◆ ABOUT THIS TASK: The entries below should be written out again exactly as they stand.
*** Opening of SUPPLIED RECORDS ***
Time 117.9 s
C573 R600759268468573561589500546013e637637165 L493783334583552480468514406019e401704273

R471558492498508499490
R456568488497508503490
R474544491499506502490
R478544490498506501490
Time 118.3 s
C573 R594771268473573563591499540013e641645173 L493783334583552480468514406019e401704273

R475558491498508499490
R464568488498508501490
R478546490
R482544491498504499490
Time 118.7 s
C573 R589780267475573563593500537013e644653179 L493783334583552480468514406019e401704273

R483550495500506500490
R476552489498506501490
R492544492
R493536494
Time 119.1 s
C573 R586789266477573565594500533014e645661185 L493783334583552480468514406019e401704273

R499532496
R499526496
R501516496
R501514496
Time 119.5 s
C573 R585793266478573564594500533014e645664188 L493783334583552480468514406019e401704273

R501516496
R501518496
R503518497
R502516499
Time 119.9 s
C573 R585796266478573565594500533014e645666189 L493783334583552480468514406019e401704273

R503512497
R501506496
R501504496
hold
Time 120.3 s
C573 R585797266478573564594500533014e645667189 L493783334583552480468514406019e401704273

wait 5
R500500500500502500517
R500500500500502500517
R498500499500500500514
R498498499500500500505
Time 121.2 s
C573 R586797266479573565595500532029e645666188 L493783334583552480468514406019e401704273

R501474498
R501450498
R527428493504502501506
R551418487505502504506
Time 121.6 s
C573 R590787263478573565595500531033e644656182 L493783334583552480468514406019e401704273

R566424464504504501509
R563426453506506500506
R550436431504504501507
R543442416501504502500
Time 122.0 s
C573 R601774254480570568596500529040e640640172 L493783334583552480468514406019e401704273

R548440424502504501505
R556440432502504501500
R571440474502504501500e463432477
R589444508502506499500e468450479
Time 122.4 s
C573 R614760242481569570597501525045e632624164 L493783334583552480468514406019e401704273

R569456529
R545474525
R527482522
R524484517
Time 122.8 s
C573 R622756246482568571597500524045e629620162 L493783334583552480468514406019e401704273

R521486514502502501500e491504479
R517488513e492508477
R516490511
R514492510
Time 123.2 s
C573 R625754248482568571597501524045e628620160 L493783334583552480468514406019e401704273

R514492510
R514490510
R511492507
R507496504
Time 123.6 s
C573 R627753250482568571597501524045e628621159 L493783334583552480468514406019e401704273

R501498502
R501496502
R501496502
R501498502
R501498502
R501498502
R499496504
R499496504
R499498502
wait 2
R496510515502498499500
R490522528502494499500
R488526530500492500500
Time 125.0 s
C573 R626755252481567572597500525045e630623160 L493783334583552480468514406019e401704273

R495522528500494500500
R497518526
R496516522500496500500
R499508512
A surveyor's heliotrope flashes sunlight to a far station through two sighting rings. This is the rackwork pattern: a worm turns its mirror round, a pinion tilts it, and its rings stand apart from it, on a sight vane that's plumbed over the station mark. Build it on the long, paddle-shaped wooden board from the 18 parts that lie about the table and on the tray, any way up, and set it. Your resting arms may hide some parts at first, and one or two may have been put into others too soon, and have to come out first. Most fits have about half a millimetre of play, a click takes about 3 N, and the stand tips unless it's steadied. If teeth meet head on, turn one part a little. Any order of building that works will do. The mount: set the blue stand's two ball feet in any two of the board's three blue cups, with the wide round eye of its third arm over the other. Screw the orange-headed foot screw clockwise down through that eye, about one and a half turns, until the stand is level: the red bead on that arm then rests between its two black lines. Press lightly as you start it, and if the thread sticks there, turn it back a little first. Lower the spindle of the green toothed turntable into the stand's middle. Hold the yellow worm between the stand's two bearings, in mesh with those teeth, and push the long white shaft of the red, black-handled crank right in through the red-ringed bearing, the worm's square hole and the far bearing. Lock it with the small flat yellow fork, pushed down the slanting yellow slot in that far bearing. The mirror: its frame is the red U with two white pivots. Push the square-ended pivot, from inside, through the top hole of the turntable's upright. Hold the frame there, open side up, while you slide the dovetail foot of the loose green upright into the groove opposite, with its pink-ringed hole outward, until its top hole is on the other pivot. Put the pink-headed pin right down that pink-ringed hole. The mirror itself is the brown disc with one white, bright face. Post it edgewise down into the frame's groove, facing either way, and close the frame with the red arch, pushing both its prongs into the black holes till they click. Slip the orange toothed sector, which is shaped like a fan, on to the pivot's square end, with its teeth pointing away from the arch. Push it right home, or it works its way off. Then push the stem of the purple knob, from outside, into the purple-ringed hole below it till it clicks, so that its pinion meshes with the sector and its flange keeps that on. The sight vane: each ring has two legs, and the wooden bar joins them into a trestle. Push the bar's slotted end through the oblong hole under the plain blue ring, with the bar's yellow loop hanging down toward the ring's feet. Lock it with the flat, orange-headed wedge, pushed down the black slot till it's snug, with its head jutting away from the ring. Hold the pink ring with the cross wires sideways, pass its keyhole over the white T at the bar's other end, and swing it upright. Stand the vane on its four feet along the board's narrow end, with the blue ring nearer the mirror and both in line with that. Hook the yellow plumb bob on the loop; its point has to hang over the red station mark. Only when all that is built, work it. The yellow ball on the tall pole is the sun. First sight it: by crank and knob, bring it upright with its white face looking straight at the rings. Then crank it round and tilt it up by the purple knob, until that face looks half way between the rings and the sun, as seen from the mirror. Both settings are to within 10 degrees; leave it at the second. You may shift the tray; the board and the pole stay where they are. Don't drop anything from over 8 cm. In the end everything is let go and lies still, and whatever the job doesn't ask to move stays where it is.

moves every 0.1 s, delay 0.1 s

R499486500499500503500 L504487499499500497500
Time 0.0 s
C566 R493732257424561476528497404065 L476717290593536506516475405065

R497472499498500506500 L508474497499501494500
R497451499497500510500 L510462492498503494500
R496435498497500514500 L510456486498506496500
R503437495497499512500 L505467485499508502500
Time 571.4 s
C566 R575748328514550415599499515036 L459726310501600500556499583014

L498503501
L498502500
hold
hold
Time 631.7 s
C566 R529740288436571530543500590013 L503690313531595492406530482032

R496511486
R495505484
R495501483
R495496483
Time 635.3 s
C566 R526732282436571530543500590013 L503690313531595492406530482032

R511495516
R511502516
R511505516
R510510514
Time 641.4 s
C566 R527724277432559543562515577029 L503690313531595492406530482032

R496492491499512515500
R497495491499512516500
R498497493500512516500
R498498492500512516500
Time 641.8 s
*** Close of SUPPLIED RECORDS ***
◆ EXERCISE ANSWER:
Time 117.9 s
C573 R600759268468573561589500546013e637637165 L493783334583552480468514406019e401704273

R471558492498508499490
R456568488497508503490
R474544491499506502490
R478544490498506501490
Time 118.3 s
C573 R594771268473573563591499540013e641645173 L493783334583552480468514406019e401704273

R475558491498508499490
R464568488498508501490
R478546490
R482544491498504499490
Time 118.7 s
C573 R589780267475573563593500537013e644653179 L493783334583552480468514406019e401704273

R483550495500506500490
R476552489498506501490
R492544492
R493536494
Time 119.1 s
C573 R586789266477573565594500533014e645661185 L493783334583552480468514406019e401704273

R499532496
R499526496
R501516496
R501514496
Time 119.5 s
C573 R585793266478573564594500533014e645664188 L493783334583552480468514406019e401704273

R501516496
R501518496
R503518497
R502516499
Time 119.9 s
C573 R585796266478573565594500533014e645666189 L493783334583552480468514406019e401704273

R503512497
R501506496
R501504496
hold
Time 120.3 s
C573 R585797266478573564594500533014e645667189 L493783334583552480468514406019e401704273

wait 5
R500500500500502500517
R500500500500502500517
R498500499500500500514
R498498499500500500505
Time 121.2 s
C573 R586797266479573565595500532029e645666188 L493783334583552480468514406019e401704273

R501474498
R501450498
R527428493504502501506
R551418487505502504506
Time 121.6 s
C573 R590787263478573565595500531033e644656182 L493783334583552480468514406019e401704273

R566424464504504501509
R563426453506506500506
R550436431504504501507
R543442416501504502500
Time 122.0 s
C573 R601774254480570568596500529040e640640172 L493783334583552480468514406019e401704273

R548440424502504501505
R556440432502504501500
R571440474502504501500e463432477
R589444508502506499500e468450479
Time 122.4 s
C573 R614760242481569570597501525045e632624164 L493783334583552480468514406019e401704273

R569456529
R545474525
R527482522
R524484517
Time 122.8 s
C573 R622756246482568571597500524045e629620162 L493783334583552480468514406019e401704273

R521486514502502501500e491504479
R517488513e492508477
R516490511
R514492510
Time 123.2 s
C573 R625754248482568571597501524045e628620160 L493783334583552480468514406019e401704273

R514492510
R514490510
R511492507
R507496504
Time 123.6 s
C573 R627753250482568571597501524045e628621159 L493783334583552480468514406019e401704273

R501498502
R501496502
R501496502
R501498502
R501498502
R501498502
R499496504
R499496504
R499498502
wait 2
R496510515502498499500
R490522528502494499500
R488526530500492500500
Time 125.0 s
C573 R626755252481567572597500525045e630623160 L493783334583552480468514406019e401704273

R495522528500494500500
R497518526
R496516522500496500500
R499508512
A surveyor's heliotrope flashes sunlight to a far station through two sighting rings. This is the rackwork pattern: a worm turns its mirror round, a pinion tilts it, and its rings stand apart from it, on a sight vane that's plumbed over the station mark. Build it on the long, paddle-shaped wooden board from the 18 parts that lie about the table and on the tray, any way up, and set it. Your resting arms may hide some parts at first, and one or two may have been put into others too soon, and have to come out first. Most fits have about half a millimetre of play, a click takes about 3 N, and the stand tips unless it's steadied. If teeth meet head on, turn one part a little. Any order of building that works will do. The mount: set the blue stand's two ball feet in any two of the board's three blue cups, with the wide round eye of its third arm over the other. Screw the orange-headed foot screw clockwise down through that eye, about one and a half turns, until the stand is level: the red bead on that arm then rests between its two black lines. Press lightly as you start it, and if the thread sticks there, turn it back a little first. Lower the spindle of the green toothed turntable into the stand's middle. Hold the yellow worm between the stand's two bearings, in mesh with those teeth, and push the long white shaft of the red, black-handled crank right in through the red-ringed bearing, the worm's square hole and the far bearing. Lock it with the small flat yellow fork, pushed down the slanting yellow slot in that far bearing. The mirror: its frame is the red U with two white pivots. Push the square-ended pivot, from inside, through the top hole of the turntable's upright. Hold the frame there, open side up, while you slide the dovetail foot of the loose green upright into the groove opposite, with its pink-ringed hole outward, until its top hole is on the other pivot. Put the pink-headed pin right down that pink-ringed hole. The mirror itself is the brown disc with one white, bright face. Post it edgewise down into the frame's groove, facing either way, and close the frame with the red arch, pushing both its prongs into the black holes till they click. Slip the orange toothed sector, which is shaped like a fan, on to the pivot's square end, with its teeth pointing away from the arch. Push it right home, or it works its way off. Then push the stem of the purple knob, from outside, into the purple-ringed hole below it till it clicks, so that its pinion meshes with the sector and its flange keeps that on. The sight vane: each ring has two legs, and the wooden bar joins them into a trestle. Push the bar's slotted end through the oblong hole under the plain blue ring, with the bar's yellow loop hanging down toward the ring's feet. Lock it with the flat, orange-headed wedge, pushed down the black slot till it's snug, with its head jutting away from the ring. Hold the pink ring with the cross wires sideways, pass its keyhole over the white T at the bar's other end, and swing it upright. Stand the vane on its four feet along the board's narrow end, with the blue ring nearer the mirror and both in line with that. Hook the yellow plumb bob on the loop; its point has to hang over the red station mark. Only when all that is built, work it. The yellow ball on the tall pole is the sun. First sight it: by crank and knob, bring it upright with its white face looking straight at the rings. Then crank it round and tilt it up by the purple knob, until that face looks half way between the rings and the sun, as seen from the mirror. Both settings are to within 10 degrees; leave it at the second. You may shift the tray; the board and the pole stay where they are. Don't drop anything from over 8 cm. In the end everything is let go and lies still, and whatever the job doesn't ask to move stays where it is.

moves every 0.1 s, delay 0.1 s

R499486500499500503500 L504487499499500497500
Time 0.0 s
C566 R493732257424561476528497404065 L476717290593536506516475405065

R497472499498500506500 L508474497499501494500
R497451499497500510500 L510462492498503494500
R496435498497500514500 L510456486498506496500
R503437495497499512500 L505467485499508502500
Time 571.4 s
C566 R575748328514550415599499515036 L459726310501600500556499583014

L498503501
L498502500
hold
hold
Time 631.7 s
C566 R529740288436571530543500590013 L503690313531595492406530482032

R496511486
R495505484
R495501483
R495496483
Time 635.3 s
C566 R526732282436571530543500590013 L503690313531595492406530482032

R511495516
R511502516
R511505516
R510510514
Time 641.4 s
C566 R527724277432559543562515577029 L503690313531595492406530482032

R496492491499512515500
R497495491499512516500
R498497493500512516500
R498498492500512516500
Time 641.8 s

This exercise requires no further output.